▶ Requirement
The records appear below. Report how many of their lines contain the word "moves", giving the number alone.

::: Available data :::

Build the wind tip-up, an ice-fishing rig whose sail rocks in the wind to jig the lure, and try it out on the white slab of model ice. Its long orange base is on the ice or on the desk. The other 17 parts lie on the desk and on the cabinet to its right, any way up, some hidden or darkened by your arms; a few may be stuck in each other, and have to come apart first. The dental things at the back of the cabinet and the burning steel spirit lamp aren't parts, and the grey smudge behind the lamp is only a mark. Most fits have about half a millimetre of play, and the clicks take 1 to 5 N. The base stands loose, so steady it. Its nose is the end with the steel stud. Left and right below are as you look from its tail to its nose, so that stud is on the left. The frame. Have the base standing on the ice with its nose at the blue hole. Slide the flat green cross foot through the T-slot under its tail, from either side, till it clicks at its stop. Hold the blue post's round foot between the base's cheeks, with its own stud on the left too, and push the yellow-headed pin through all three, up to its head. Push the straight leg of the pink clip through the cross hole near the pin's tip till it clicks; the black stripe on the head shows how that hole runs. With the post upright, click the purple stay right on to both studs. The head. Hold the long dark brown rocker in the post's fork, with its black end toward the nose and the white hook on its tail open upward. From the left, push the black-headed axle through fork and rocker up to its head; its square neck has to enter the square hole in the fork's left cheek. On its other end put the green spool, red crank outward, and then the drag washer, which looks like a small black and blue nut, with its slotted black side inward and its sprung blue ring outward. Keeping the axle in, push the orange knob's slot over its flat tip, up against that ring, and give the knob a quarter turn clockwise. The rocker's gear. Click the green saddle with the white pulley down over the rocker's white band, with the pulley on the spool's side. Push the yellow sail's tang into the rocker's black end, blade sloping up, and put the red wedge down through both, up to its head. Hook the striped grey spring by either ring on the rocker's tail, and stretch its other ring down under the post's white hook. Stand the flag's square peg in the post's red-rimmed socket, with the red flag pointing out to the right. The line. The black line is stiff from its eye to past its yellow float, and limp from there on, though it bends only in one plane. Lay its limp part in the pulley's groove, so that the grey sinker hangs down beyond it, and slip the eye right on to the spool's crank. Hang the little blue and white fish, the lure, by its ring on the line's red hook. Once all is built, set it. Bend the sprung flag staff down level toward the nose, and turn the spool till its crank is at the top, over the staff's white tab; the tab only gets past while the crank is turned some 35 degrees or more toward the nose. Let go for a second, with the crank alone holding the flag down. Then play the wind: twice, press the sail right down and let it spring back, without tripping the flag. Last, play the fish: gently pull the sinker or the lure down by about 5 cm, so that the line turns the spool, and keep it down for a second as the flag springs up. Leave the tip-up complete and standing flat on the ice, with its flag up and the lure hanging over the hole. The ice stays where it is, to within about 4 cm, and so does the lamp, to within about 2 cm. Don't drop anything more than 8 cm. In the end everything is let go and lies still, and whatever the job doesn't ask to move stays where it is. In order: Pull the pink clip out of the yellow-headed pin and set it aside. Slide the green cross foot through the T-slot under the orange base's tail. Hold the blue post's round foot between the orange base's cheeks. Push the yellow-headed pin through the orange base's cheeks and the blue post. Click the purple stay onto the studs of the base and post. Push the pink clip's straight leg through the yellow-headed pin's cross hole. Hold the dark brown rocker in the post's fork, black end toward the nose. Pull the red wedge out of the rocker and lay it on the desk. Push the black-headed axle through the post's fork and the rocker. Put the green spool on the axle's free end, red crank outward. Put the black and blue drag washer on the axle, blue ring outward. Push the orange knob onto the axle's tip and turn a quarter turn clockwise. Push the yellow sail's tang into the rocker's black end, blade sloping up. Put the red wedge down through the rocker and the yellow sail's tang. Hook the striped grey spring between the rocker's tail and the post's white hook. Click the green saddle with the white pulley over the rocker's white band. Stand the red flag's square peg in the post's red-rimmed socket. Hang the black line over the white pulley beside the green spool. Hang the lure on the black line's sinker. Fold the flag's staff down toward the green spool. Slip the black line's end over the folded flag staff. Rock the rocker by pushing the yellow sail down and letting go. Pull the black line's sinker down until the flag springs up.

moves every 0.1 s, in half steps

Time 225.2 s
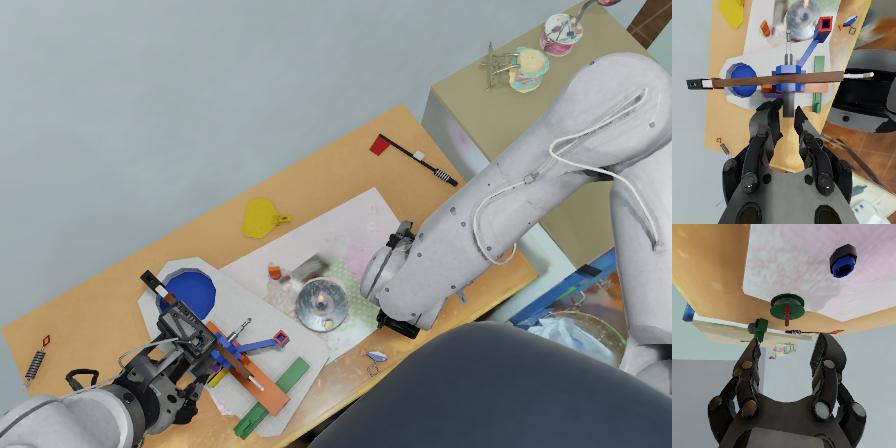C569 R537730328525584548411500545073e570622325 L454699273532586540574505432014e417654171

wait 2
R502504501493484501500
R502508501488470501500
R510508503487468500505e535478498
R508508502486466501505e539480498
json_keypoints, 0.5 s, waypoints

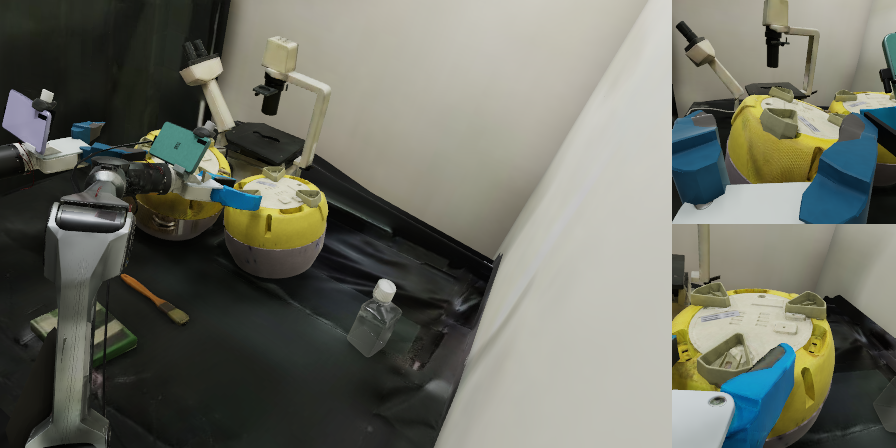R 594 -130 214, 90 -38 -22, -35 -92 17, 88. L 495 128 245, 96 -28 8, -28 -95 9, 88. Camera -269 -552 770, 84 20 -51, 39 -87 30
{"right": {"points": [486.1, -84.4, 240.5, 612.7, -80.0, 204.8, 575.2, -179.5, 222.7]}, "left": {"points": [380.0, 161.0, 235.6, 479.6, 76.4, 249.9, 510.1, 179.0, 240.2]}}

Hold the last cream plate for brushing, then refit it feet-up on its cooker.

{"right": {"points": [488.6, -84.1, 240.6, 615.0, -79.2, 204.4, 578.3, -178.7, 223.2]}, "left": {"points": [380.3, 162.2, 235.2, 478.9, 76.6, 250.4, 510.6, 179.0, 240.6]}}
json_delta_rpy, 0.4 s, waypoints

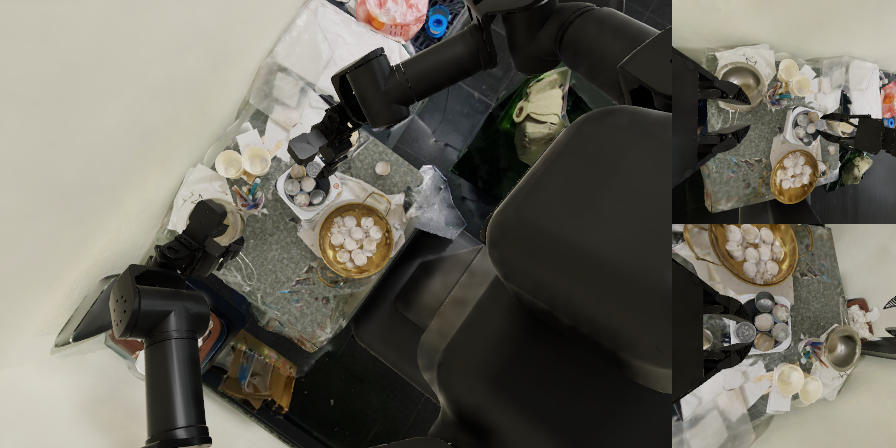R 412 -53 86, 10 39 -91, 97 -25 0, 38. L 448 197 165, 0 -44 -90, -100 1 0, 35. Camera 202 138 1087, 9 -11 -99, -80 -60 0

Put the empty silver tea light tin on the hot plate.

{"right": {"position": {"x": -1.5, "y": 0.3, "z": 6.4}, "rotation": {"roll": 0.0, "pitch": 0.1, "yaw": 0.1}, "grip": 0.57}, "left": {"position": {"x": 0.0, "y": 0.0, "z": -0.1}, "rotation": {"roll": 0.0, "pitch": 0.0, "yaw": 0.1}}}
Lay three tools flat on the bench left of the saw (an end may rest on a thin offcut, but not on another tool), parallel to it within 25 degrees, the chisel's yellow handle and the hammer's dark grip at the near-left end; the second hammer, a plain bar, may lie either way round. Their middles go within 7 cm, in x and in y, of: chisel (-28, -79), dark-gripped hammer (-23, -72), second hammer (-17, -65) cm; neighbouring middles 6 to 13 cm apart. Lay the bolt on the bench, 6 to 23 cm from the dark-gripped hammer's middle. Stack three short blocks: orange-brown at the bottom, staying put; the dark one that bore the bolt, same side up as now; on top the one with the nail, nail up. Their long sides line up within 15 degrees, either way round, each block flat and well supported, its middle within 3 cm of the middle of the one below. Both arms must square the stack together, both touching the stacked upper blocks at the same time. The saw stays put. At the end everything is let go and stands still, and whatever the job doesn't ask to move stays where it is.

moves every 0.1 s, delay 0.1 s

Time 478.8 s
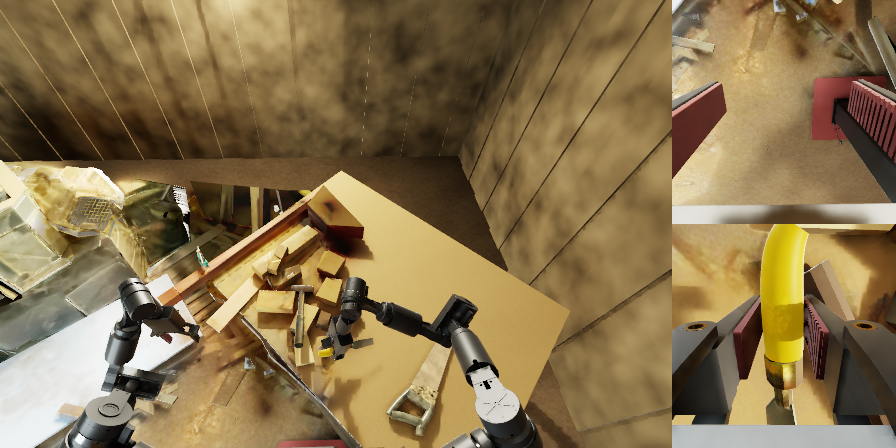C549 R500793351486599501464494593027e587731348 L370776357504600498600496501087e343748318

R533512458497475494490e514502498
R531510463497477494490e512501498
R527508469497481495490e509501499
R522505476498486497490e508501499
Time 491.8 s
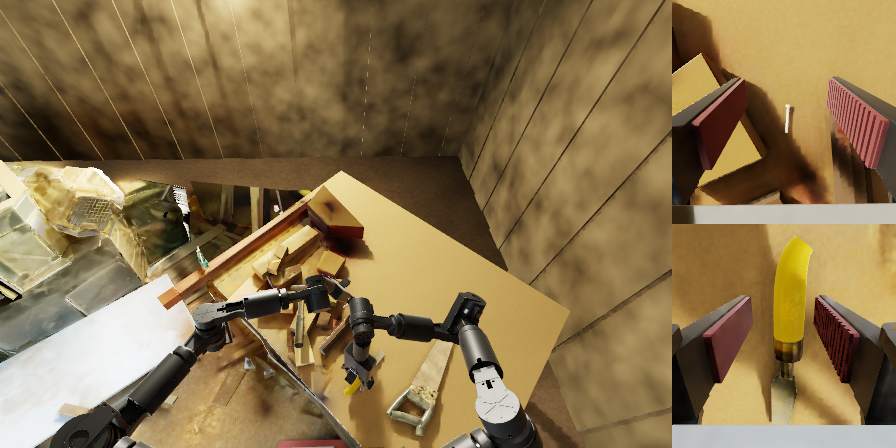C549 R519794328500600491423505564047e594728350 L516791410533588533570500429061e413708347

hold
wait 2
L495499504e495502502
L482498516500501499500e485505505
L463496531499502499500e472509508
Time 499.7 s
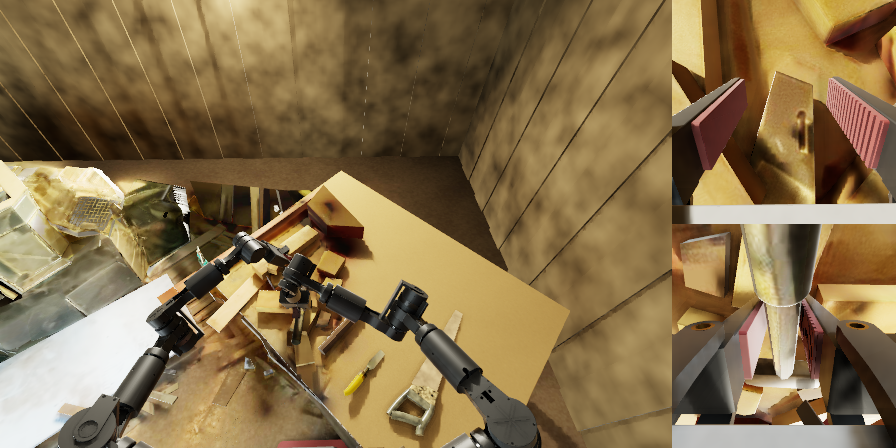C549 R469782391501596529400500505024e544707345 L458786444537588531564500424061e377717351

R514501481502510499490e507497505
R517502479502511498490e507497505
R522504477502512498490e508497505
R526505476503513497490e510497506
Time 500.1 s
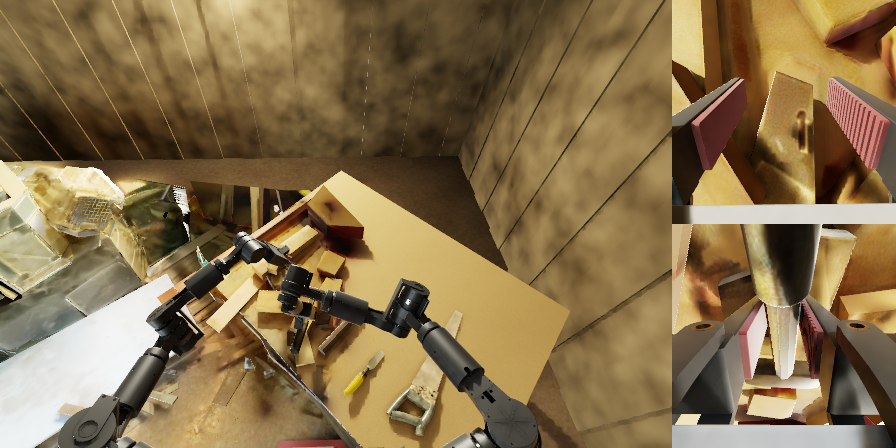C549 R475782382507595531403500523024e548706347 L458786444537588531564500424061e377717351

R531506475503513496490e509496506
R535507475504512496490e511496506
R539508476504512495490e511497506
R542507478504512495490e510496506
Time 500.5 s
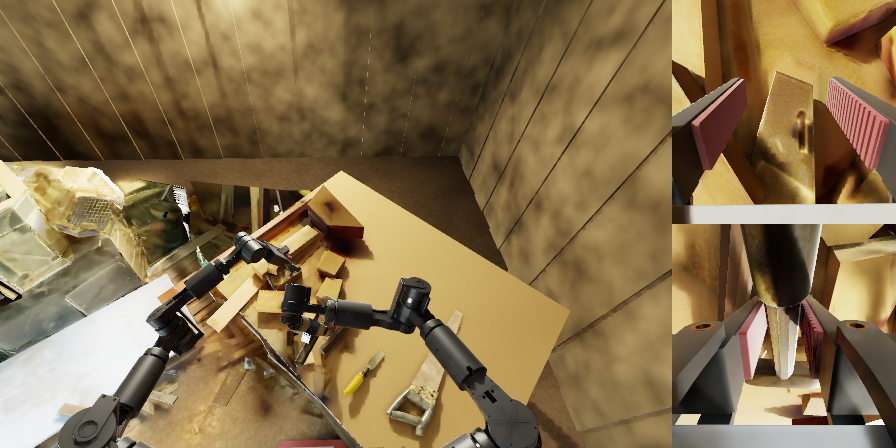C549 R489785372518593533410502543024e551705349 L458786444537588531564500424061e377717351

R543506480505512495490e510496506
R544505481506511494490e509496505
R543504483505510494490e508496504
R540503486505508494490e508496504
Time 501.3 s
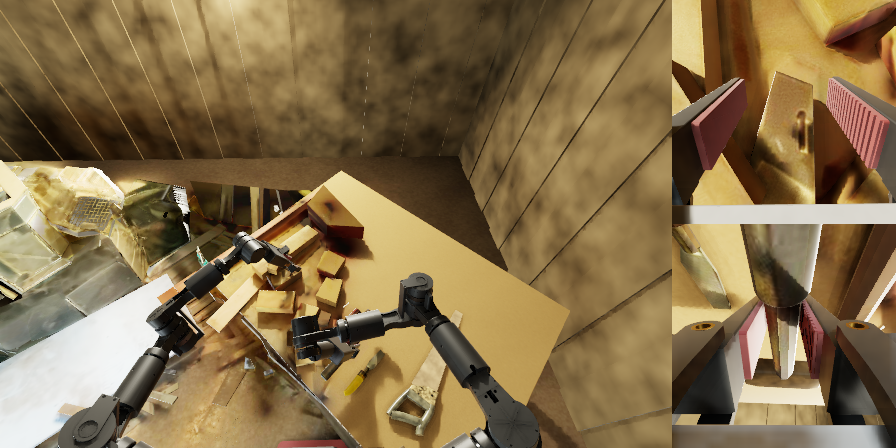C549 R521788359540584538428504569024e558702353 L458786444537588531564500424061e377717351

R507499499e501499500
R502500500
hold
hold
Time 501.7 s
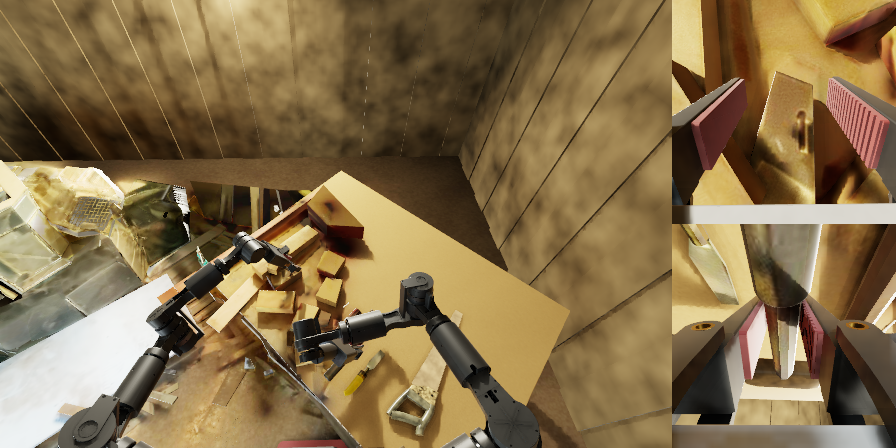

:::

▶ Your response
2